LLMOps: Production Prompt Engineering Patterns with Hamilton – FAQs

Frequently Asked Questions

1. What is LLMOps?

LLMOps stands for Low Latency Multi-Operation Systems. It is a production prompt engineering pattern that focuses on minimizing latency and improving system performance in multi-operation environments.

2. How does LLMOps benefit production prompt engineering?

LLMOps enables faster and more efficient processing of multiple operations, reducing latency and improving overall system performance. By implementing LLMOps, organizations can streamline their production prompts and enhance the effectiveness of their engineering patterns.

3. What is Hamilton?

Hamilton is a framework that implements LLMOps and provides a set of tools and resources for building multi-operation systems. It offers a scalable and fault-tolerant infrastructure to handle complex production prompt engineering requirements.

4. How can I implement LLMOps with Hamilton?

To implement LLMOps with Hamilton, you need to first understand the concepts and principles behind LLMOps. Then, you can leverage Hamilton’s framework and resources to design and develop your production prompt engineering patterns. Hamilton provides extensive documentation and examples to guide you through the implementation process.

5. Are there any specific requirements to use LLMOps with Hamilton?

Using LLMOps with Hamilton requires a basic understanding of production prompt engineering, distributed systems, and software development. Familiarity with programming languages such as Python or Java is recommended for implementing LLMOps patterns effectively.
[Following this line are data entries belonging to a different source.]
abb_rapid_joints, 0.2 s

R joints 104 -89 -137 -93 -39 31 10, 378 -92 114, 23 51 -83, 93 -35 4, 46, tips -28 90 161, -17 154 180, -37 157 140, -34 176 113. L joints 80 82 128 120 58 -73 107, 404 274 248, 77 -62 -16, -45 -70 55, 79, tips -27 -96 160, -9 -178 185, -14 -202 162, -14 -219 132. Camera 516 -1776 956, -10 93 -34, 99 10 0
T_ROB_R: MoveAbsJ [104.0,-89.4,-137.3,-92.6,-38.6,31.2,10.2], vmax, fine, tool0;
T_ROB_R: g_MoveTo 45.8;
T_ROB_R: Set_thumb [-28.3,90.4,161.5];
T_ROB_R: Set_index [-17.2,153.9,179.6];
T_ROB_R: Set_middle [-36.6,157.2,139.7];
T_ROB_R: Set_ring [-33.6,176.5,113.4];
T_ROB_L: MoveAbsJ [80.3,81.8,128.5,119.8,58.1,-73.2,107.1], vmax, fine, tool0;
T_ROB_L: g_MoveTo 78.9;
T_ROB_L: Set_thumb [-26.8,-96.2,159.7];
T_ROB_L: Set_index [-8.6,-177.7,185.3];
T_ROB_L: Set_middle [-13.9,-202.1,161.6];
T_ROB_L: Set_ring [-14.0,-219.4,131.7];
6. Can LLMOps be used in any industry?

Yes, LLMOps can be applied in various industries that involve multi-operation systems, such as finance, e-commerce, telecommunications, and healthcare. Any organization that deals with high-volume operations can benefit from implementing LLMOps with Hamilton.

7. Is LLMOps suitable for both small-scale and large-scale systems?

LLMOps is designed to be scalable and adaptable to different system sizes. Whether you have a small-scale or large-scale system, LLMOps with Hamilton can be tailored to meet your specific production prompt engineering needs.

8. Can LLMOps and Hamilton help improve system reliability?

Yes, LLMOps and Hamilton contribute to improved system reliability by providing fault-tolerant infrastructure and efficient processing of multiple operations. By incorporating LLMOps and Hamilton into your production prompt engineering patterns, you can enhance the stability and dependability of your systems.

9. Are there any success stories of implementing LLMOps with Hamilton?

Yes, several organizations have successfully implemented LLMOps with Hamilton and achieved significant performance improvements in their production prompt engineering. These success stories demonstrate the effectiveness and value of LLMOps and Hamilton in various industries.

10. How can I get started with LLMOps and Hamilton?

To get started with LLMOps and Hamilton, you can visit the official Hamilton website for documentation, tutorials, and examples. The website provides comprehensive resources to help you understand LLMOps and implement it effectively with Hamilton.